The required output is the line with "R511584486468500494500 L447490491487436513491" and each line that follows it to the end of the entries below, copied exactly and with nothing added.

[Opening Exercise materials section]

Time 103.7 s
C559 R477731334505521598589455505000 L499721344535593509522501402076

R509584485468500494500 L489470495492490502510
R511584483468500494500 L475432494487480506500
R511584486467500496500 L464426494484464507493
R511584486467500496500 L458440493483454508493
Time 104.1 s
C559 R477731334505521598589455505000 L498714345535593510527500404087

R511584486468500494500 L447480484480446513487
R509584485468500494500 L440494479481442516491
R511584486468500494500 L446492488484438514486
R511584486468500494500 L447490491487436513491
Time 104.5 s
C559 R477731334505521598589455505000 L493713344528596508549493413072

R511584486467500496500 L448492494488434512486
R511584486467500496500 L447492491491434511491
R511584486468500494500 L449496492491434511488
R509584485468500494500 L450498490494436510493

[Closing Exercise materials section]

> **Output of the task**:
R511584486468500494500 L447490491487436513491
Time 104.5 s
C559 R477731334505521598589455505000 L493713344528596508549493413072

R511584486467500496500 L448492494488434512486
R511584486467500496500 L447492491491434511491
R511584486468500494500 L449496492491434511488
R509584485468500494500 L450498490494436510493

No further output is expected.